About 50 journalists were taken to police headquarters, including representatives of CNN, the British Broadcasting Corporation, Agence France-Presse and several U.S. newspapers.

Iraqi police officials have expressed anger that journalists pay too much attention to al-Sadr and not enough to the police.

When the journalists were returned to their hotel many found their rooms had been ransacked, and some reported small amounts of money missing.

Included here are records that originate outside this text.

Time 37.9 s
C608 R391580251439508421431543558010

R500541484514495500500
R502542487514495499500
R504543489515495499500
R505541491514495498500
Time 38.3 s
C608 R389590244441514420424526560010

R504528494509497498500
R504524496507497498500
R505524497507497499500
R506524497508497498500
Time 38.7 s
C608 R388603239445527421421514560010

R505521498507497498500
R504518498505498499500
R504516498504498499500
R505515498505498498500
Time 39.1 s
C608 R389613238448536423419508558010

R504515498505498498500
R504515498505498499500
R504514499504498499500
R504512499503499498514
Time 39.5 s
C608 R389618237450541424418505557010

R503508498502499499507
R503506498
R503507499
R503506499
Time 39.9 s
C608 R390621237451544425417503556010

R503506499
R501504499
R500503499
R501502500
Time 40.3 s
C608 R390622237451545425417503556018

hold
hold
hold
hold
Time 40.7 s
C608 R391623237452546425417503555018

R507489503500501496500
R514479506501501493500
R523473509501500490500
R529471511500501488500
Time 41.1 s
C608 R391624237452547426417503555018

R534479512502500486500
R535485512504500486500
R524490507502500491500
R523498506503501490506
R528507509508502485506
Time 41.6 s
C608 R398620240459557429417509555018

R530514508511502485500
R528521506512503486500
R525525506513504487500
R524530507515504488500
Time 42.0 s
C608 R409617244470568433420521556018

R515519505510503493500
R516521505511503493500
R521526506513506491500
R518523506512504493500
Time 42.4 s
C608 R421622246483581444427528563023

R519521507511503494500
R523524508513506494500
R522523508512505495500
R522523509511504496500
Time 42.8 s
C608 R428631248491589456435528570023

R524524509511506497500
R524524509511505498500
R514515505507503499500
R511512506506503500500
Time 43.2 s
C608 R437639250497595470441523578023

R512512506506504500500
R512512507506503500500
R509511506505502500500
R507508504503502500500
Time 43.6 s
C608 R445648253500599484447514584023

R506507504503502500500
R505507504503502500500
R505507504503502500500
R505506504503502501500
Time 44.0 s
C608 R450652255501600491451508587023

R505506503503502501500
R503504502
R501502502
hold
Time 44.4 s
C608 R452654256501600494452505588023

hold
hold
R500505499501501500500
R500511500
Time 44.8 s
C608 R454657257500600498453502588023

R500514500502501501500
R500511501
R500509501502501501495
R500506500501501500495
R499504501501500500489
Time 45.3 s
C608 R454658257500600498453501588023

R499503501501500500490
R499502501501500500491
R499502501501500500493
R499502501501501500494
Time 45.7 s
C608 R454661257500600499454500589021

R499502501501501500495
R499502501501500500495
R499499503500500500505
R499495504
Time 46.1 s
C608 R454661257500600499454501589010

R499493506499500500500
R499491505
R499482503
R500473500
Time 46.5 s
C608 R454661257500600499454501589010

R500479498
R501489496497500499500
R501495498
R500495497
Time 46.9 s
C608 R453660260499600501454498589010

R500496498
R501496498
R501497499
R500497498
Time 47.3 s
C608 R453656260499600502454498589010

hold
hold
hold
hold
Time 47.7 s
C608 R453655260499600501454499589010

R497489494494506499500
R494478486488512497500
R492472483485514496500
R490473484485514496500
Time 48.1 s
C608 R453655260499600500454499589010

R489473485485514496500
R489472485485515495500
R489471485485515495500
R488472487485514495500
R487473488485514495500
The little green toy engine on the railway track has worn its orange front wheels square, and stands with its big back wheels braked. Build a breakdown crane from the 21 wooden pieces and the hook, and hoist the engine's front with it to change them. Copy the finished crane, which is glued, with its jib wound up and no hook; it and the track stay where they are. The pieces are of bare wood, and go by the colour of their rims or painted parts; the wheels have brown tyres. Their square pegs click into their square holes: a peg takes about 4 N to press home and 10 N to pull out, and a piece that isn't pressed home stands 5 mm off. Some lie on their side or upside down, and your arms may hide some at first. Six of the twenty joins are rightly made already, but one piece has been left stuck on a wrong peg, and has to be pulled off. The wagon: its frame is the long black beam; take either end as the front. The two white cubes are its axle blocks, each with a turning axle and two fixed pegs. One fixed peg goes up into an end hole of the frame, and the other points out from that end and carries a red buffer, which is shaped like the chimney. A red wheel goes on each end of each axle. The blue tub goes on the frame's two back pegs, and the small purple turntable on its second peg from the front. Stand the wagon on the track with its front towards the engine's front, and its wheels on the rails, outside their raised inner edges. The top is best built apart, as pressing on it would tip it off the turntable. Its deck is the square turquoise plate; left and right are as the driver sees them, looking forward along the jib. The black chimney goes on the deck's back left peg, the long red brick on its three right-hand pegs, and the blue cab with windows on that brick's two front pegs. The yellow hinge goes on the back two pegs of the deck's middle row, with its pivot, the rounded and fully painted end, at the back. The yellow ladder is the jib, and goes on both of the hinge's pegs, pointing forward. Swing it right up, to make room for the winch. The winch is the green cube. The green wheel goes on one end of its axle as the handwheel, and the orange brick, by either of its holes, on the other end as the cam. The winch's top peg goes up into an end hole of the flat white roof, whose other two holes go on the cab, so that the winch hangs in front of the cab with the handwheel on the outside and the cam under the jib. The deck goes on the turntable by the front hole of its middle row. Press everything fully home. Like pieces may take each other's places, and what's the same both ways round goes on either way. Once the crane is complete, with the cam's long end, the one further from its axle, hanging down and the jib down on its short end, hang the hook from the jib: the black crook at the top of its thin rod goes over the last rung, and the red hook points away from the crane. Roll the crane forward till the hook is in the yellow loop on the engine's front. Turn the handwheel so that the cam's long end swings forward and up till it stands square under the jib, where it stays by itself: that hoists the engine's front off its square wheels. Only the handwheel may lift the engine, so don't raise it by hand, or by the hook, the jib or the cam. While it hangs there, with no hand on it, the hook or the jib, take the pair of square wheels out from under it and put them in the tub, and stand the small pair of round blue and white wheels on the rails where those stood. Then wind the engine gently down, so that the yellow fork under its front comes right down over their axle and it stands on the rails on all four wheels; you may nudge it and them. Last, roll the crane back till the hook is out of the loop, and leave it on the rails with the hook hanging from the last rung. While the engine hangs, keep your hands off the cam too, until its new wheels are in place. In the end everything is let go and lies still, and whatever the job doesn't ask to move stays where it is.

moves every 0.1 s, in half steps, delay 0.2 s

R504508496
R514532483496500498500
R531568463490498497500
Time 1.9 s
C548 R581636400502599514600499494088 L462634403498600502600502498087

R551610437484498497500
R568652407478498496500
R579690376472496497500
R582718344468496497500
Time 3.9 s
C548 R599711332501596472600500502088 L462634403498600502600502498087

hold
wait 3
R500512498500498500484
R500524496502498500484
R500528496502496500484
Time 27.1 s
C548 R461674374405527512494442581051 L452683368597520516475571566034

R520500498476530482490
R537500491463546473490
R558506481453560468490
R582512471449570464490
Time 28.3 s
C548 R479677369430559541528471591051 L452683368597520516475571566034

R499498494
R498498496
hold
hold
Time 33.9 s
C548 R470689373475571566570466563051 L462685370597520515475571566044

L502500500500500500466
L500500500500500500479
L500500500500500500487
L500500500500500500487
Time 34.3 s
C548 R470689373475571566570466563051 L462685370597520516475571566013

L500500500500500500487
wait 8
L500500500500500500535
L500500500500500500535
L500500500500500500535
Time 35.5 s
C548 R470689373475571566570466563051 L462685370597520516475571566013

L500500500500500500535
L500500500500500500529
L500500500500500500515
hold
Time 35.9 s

Najaf Gov. Adnan al-Zurufi later sent a bus to the hotel to collect journalists so he could deliver an apology, but the journalists refused to go.

Other developments

  • Torture was among the abuses committed at Abu Ghraib prison, said Maj. Gen. George Fay on Wednesday. His recently concluded report found that 23 U.S. military intelligence personnel and four contractors working with them could be associated with the abuses. (Full story)
  • U.S. bombing continued for a second day in the Sunni Triangle city of Falluja. The U.S. military launched airstrikes there after taking fire from enemy positions around the city and shot back with ground artillery and tank fire, a 1st Marine Expeditionary Force spokesman said Wednesday.
  • A top police official told reporters at the governor's office in Najaf that some of al-Sadr's top aides and Mehdi Army members have been apprehended. Officials claimed one of them was carrying $40,000 and stolen artifacts from the shrine. The brother of Sheikh Ali Smaisem confirmed the sheikh's arrest.
  • The brother-in-law of the Iraqi defense minister has been abducted -- according to a video aired Wednesday on Al-Jazeera, the Arabic-language TV network -- by militants who call themselves The Godly Rage Group. The video shows a man the group claims is a brother-in-law of Iraqi Defense Minister Hazem Sha'alan, identified as Gen. Salah Hassan Zeidan. At least one other man was seized. The video showed two men surrounded by militants who demand a halt to military actions in Najaf.
  • Two Turkish companies began pulling staff and equipment out of Iraq "to save the lives" of two employees held captive by Islamic militants, a state-run news agency reported Thursday. A group calling itself Mujahid Imam Brigades on Wednesday issued a video showing the two electrical workers, identified as Abdullah Ozdemir and Ali Daskin.
  • CNN's Kianne Sadeq in Najaf, a CNN stringer in Falluja, and Kevin Flower and Cal Perry in Baghdad contributed to this report.